Two obits

In the November 23rd NYT, two obits: for jazz musician Paul Motian (aged 80) and pollster George Gallup Jr. (aged 81).

Motian (pronounced like motion) was described by Ben Ratliff in the Times as “a drummer, bandleader, composer and one of the most influential jazz musicians of the last 50 years”. He played with Bill Evans, Keith Jarrett, Joe Lovano, Bill Frisell, the members of the Electric Bebop Band (which became the Paul Motian Band), and many others. Over the years, he moved from swing-based rhythms to free improvisation and often challenging music, with irregular phrasing and just barely discernible melody lines.

The death notices and other materials on his life and work are notable for their almost complete absence of detail about his personal life. Though one of the most congenial and collaborative of musicians, he was a very private person.
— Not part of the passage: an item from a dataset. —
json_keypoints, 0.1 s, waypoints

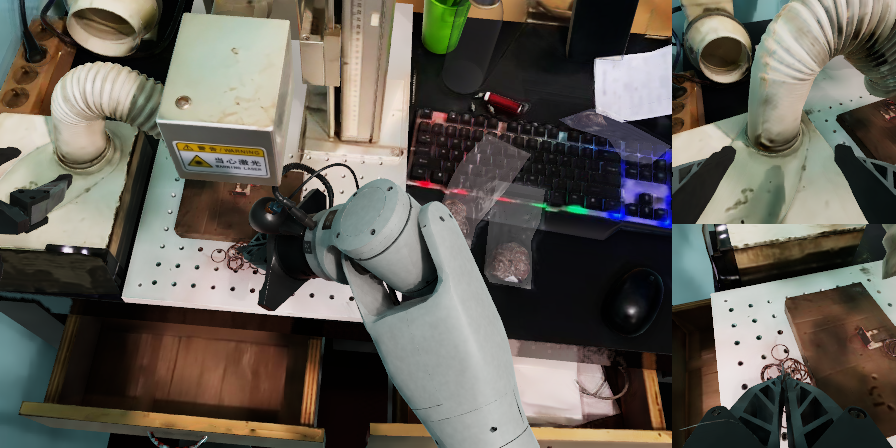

George Gallup Jr. (his professional name; in fact he was George Horace Gallup III), in contrast, was a public person, leading the Gallup Poll firm and founding the Princeton Religion Research Center and (later) the George H. Gallup Foundation. He was a 1953 graduate of Princeton and lived in Princeton for most of his life. He was active with the Princeton Savoyards for a while; in 1961 he sang in a production of The Mikado — in which I was assistant stage manager and my roommate sang one of the leads.